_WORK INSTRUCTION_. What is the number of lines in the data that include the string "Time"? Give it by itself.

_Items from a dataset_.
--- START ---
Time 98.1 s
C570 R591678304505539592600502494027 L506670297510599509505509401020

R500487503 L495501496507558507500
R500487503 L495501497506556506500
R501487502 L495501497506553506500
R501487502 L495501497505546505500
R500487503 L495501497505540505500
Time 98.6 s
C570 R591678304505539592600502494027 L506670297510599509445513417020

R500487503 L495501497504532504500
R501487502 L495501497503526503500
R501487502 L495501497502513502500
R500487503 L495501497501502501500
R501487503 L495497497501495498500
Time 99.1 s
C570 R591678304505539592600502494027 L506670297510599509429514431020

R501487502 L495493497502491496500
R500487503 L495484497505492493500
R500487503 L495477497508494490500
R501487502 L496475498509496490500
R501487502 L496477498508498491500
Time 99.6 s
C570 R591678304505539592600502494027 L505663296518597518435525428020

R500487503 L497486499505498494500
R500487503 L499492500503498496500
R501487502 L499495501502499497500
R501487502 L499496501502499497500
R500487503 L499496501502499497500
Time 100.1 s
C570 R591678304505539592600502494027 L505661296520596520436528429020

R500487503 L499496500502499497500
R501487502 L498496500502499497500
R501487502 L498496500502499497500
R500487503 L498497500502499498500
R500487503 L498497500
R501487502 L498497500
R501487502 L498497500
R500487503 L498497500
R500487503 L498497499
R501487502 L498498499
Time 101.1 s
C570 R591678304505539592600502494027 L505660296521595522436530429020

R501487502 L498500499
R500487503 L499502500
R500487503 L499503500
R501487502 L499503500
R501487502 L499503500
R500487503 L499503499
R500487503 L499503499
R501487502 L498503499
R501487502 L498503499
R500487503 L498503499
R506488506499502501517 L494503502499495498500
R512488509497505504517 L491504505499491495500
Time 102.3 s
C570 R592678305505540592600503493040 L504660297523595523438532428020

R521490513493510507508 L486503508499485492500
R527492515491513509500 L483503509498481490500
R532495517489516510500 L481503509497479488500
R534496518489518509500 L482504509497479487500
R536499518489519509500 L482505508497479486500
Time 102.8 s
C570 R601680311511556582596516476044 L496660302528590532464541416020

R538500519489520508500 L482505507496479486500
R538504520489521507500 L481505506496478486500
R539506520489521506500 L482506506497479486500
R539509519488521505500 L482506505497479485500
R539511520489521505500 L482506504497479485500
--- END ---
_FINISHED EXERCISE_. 8